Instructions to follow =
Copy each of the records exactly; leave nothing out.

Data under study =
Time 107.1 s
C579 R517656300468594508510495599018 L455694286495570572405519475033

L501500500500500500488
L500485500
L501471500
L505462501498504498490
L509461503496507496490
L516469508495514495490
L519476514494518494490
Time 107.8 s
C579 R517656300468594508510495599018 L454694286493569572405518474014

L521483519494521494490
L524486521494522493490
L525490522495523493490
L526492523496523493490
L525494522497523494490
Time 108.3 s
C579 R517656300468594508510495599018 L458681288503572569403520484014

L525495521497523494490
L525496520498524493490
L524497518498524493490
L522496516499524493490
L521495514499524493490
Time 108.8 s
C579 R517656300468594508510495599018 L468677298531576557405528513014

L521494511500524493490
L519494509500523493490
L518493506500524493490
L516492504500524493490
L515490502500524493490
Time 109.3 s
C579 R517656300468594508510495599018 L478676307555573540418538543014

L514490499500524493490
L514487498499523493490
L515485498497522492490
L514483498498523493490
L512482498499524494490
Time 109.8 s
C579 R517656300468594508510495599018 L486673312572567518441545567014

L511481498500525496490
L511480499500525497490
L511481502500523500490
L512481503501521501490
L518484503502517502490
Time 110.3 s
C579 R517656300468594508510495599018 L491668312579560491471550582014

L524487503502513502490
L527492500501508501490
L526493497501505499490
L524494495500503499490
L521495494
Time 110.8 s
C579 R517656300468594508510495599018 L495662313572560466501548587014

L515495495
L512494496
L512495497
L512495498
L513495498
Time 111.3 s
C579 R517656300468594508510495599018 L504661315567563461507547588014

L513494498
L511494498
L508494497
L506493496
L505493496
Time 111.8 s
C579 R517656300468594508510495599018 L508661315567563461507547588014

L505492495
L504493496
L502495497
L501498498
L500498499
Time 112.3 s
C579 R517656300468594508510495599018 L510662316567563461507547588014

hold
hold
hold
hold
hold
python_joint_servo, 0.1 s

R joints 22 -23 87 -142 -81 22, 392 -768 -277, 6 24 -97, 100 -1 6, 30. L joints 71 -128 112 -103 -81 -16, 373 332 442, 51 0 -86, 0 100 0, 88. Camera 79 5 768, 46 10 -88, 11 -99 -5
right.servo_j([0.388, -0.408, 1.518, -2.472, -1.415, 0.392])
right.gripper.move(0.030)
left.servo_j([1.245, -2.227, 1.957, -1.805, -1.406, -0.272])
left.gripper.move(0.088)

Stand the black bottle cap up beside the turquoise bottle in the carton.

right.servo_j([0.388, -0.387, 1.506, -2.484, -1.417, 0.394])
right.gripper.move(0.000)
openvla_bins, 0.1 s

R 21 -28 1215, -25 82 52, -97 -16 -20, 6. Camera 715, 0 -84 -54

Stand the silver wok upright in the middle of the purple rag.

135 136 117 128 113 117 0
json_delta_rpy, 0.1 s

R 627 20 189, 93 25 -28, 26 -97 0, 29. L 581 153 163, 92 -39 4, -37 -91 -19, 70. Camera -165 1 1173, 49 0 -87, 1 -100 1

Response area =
Time 107.1 s
C579 R517656300468594508510495599018 L455694286495570572405519475033

L501500500500500500488
L500485500
L501471500
L505462501498504498490
L509461503496507496490
L516469508495514495490
L519476514494518494490
Time 107.8 s
C579 R517656300468594508510495599018 L454694286493569572405518474014

L521483519494521494490
L524486521494522493490
L525490522495523493490
L526492523496523493490
L525494522497523494490
Time 108.3 s
C579 R517656300468594508510495599018 L458681288503572569403520484014

L525495521497523494490
L525496520498524493490
L524497518498524493490
L522496516499524493490
L521495514499524493490
Time 108.8 s
C579 R517656300468594508510495599018 L468677298531576557405528513014

L521494511500524493490
L519494509500523493490
L518493506500524493490
L516492504500524493490
L515490502500524493490
Time 109.3 s
C579 R517656300468594508510495599018 L478676307555573540418538543014

L514490499500524493490
L514487498499523493490
L515485498497522492490
L514483498498523493490
L512482498499524494490
Time 109.8 s
C579 R517656300468594508510495599018 L486673312572567518441545567014

L511481498500525496490
L511480499500525497490
L511481502500523500490
L512481503501521501490
L518484503502517502490
Time 110.3 s
C579 R517656300468594508510495599018 L491668312579560491471550582014

L524487503502513502490
L527492500501508501490
L526493497501505499490
L524494495500503499490
L521495494
Time 110.8 s
C579 R517656300468594508510495599018 L495662313572560466501548587014

L515495495
L512494496
L512495497
L512495498
L513495498
Time 111.3 s
C579 R517656300468594508510495599018 L504661315567563461507547588014

L513494498
L511494498
L508494497
L506493496
L505493496
Time 111.8 s
C579 R517656300468594508510495599018 L508661315567563461507547588014

L505492495
L504493496
L502495497
L501498498
L500498499
Time 112.3 s
C579 R517656300468594508510495599018 L510662316567563461507547588014

hold
hold
hold
hold
hold
python_joint_servo, 0.1 s

R joints 22 -23 87 -142 -81 22, 392 -768 -277, 6 24 -97, 100 -1 6, 30. L joints 71 -128 112 -103 -81 -16, 373 332 442, 51 0 -86, 0 100 0, 88. Camera 79 5 768, 46 10 -88, 11 -99 -5
right.servo_j([0.388, -0.408, 1.518, -2.472, -1.415, 0.392])
right.gripper.move(0.030)
left.servo_j([1.245, -2.227, 1.957, -1.805, -1.406, -0.272])
left.gripper.move(0.088)

Stand the black bottle cap up beside the turquoise bottle in the carton.

right.servo_j([0.388, -0.387, 1.506, -2.484, -1.417, 0.394])
right.gripper.move(0.000)
openvla_bins, 0.1 s

R 21 -28 1215, -25 82 52, -97 -16 -20, 6. Camera 715, 0 -84 -54

Stand the silver wok upright in the middle of the purple rag.

135 136 117 128 113 117 0
json_delta_rpy, 0.1 s

R 627 20 189, 93 25 -28, 26 -97 0, 29. L 581 153 163, 92 -39 4, -37 -91 -19, 70. Camera -165 1 1173, 49 0 -87, 1 -100 1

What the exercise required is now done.